洛染咬住軟乎乎的唇瓣,擡起手背擦眼淚,擦完左邊擦右邊,眼圈都擦紅了,隨後理直氣壯從地上站起來,氣咻咻地盯著這個被她稱為父皇的男人。

日光與燭光交織,至高無上的帝王面色平靜,叩擊案桌的手指頓住,曲起來,懸在空中,幽深的眼眸裏帶著操控一切的沈穩,“如何,莫非你不滿意朕給你的選擇?”

少女滿臉憤慨:“父皇如此行事,不過是想逼迫兒臣乖乖去和親而已。”

燕帝故作不解:“朕明明讓你自己選,何談是逼迫?”

少女幾乎喊了出來,“你明知道兒臣不會丟下圓圓和小德子,明知道兒臣在宮裏除了他們再無倚仗,卻故意假惺惺地行此虛招,說到底,還不是為了護住另外三個公主。”

燕帝以掌擊案,怒喝:“放肆。”

少女吸了吸鼻子,面無懼色:“可若是兒臣不按父皇所料想的來行事呢,若是兒臣寧死也不說出郭娘娘的遺言呢?”

燕帝握住拳,面色緊繃:“你可別忘了你這次犯下的欺君之罪,若敢不道出郭妃遺言,朕會立即斬殺鳳陽殿所有宮人,且由你來觀刑。”

令人顫栗的血淋淋的威脅!

少女眸中又溋出一汪淚,小嘴扁起來,在極力壓抑自己的委屈,“既然父皇如此在意郭娘娘的遺言,當初郭娘娘在世時為何又不好好對她,為何要將她打入冷宮?”

燕帝的眸底閃過一絲陰冷,“這是朕與郭妃之間的事,跟你無關,再說了,你的母妃乃李氏,並非郭氏,犯不著你為郭氏來朕面前討公道。
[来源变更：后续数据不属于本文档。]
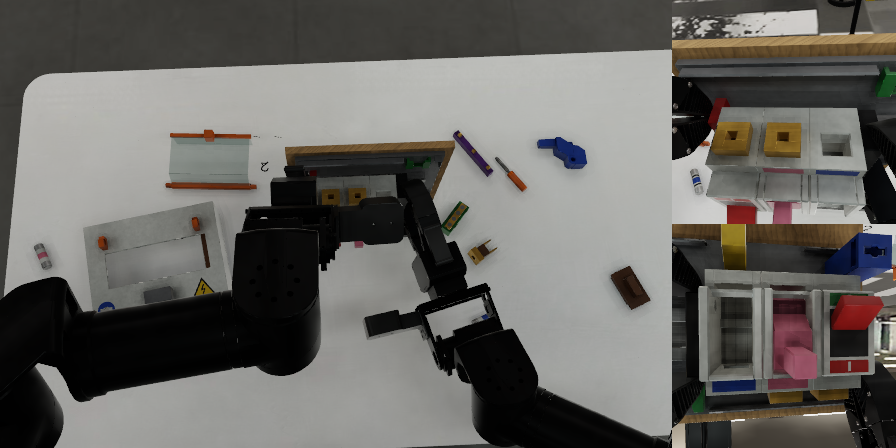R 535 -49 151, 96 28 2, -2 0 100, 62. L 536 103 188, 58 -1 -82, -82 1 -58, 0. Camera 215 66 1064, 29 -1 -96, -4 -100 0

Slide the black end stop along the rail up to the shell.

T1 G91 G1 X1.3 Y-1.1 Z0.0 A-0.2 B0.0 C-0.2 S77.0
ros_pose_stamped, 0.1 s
”

“在兒臣心裏,郭娘娘就是兒臣無可替代的母妃。”

燕帝“啪”的一聲合上面前的折子,微蹙眉頭,似已耐心耗盡,“旁的話就無須多說了,你先思量思量朕給你的選擇,若一個都不選,”他朝她投來一抹冷酷的目光:“朕現在便下旨,斬殺鳳陽殿所有宮人。”

他將“斬殺”二字咬得格外重,格外地透著騰騰的殺氣。

“我選。”少女吸了吸鼻子,終於屈服下來,唇角抿成一條直線,堅定地開口:“我願用郭娘娘的遺言,救下圓圓和小德子。”
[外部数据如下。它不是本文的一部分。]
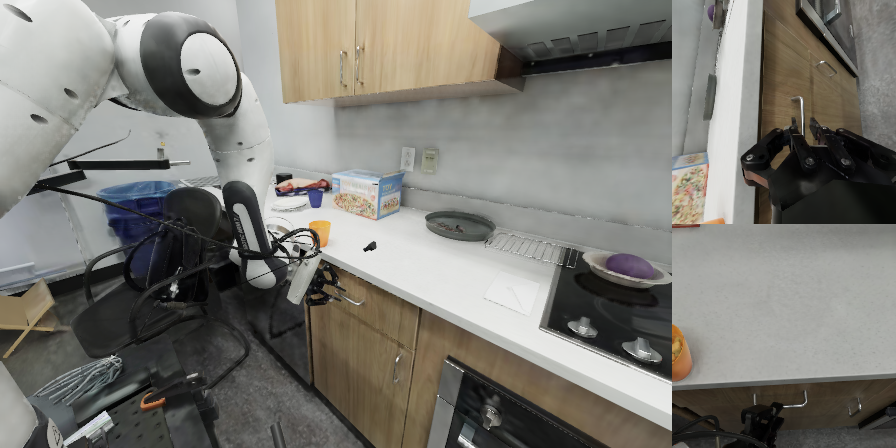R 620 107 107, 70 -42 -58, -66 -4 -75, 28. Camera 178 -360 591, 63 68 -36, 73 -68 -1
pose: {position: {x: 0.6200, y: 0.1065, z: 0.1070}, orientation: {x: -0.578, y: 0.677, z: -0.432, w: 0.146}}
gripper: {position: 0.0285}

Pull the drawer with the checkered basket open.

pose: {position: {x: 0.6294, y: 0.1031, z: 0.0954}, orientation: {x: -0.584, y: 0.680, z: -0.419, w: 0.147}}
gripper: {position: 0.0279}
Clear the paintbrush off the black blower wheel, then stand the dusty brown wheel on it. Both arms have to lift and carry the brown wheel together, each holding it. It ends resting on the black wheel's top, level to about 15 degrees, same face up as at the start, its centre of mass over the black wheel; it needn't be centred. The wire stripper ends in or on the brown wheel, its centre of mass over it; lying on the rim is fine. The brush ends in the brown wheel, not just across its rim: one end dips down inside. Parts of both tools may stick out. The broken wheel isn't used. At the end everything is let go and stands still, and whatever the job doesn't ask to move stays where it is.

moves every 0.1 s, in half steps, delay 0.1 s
燕帝釋然一笑,“如此,甚好。”他再次松馳地靠向椅背,“說吧,郭妃死前到底留下什麽話。”

“請父皇先下旨釋放圓圓和小德子。”

燕帝二話不說,喚了聲“趙公公”。

趙富貴躬身進殿:“皇上,老奴在。”

“去慎刑司,釋放那兩名罪奴,送去鳳陽殿。”

趙富貴應了“是”,甩著拂塵轉身出了殿門。

“現在可以說了吧?”燕帝看向少女,手指又開始一下一下地叩擊桌面了。

少女卻扭頭看向殿外,殿外的趙富貴正匆匆穿過門前的空地,一步步下了臺階,漸漸消失在臺階下,她暗暗舒了口氣,這才回眸,迎視帝王的目光。
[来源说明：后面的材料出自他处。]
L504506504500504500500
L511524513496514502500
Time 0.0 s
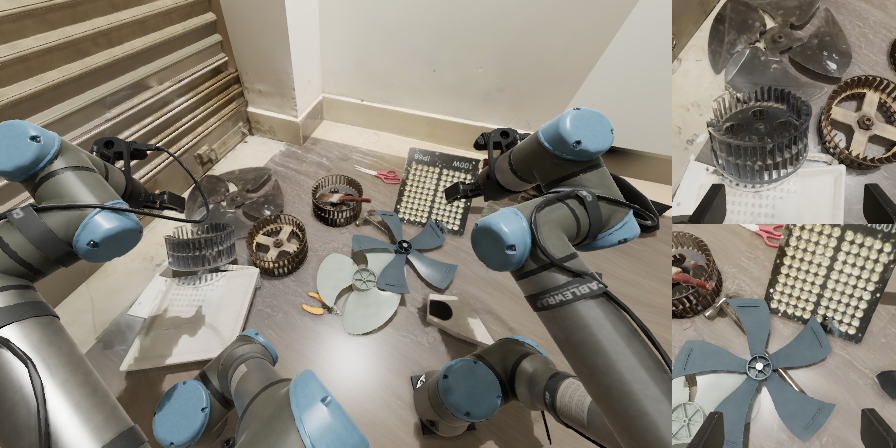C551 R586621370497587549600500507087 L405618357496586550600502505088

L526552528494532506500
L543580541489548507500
“郭娘娘死前嘴裏還念叨著父皇,一連念了好幾聲,她說,父皇冷酷無情,葬送她一生。”

燕帝氣息發緊,雙手摳住桌面,身體前傾:“她還說了什麽?”

少女垂下眉眼,淚水撲簌簌而下,在瓷白小臉上拉出兩條亮閃閃的印跡,她倔強地用手背擦掉那印跡,再次擡眸,眸中的光冷了幾分:“郭娘娘還說,父皇想知道的所有事情,她皆明明白白地寫在了一封信裏,父皇見到那信,便可知曉一切真相。”

燕帝眸中精光一閃,“信呢?”

“信被郭娘娘藏在了一個地方。”

“藏在何處?”

少女頓了頓:“郭娘娘確實告知過兒臣藏信之處,但郭娘娘也叮囑了,須得在兒臣嫁得如意郎君之時,方可將藏信之處告之於父皇。”

燕帝氣白了臉,揮袖一掃,案上的茶盞“啪”的一聲落地,在地磚上摔成點點碎片,“說,是你在耍弄朕,還是郭曼雲在耍弄朕?”

洛染嚇得心頭一緊,閃身退了兩步,躲開了地上的碎片,“兒臣……兒臣不懂父皇在說什麽。”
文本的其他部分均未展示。